The production of fossil fuels causes negative externalities
on society and the environment through water and air pollution, as well as
global warming effects such as extreme weather. Climate scientist James Hansen
believes we are at the ‘fork in the road’ where we either continue to produce
fossil fuels without doing anything about its negative effects on climate, or
we make a change. According to Hansen, “The cost of fossil
fuels is artificially low because it does not include the price they incur on
society.” He proposes a gradually rising fee on all fossil fuels at their mine
or port of entry that would then be redistributed to the public.
As Hansen argues, the cost of fossil
fuels is low because the externalities it produces are not taken into consideration
when pricing carbon. Fossil fuels create a negative production externality
where the private marginal cost curve meets the private marginal benefit curve
at a point that leads to over-production of the good. In order to correct this
market failure, Hansen proposes a pigovian tax on fossil fuels. The pigovian
tax should be the size of the externality in order to shift the private
marginal cost curve up by the amount of the tax.
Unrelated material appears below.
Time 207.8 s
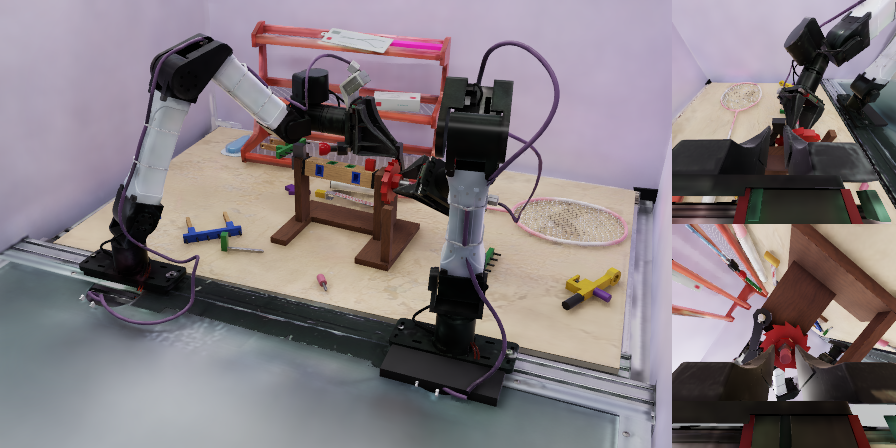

The private marginal cost
curve then becomes the social marginal cost curve and the quantity of fossil
fuel production decreases until reaching the point of allocated efficiency.
By imposing a pigovian tax, Hansen is
trying to internalize the externality through the market channel as
opposed to the political channel. If the tax increases were large enough, they
may even cause fossil fuel producers to quit producing. They will only
produce as long as the marginal benefits of producing are greater than the marginal
costs which are now increasing due to the increases in taxes.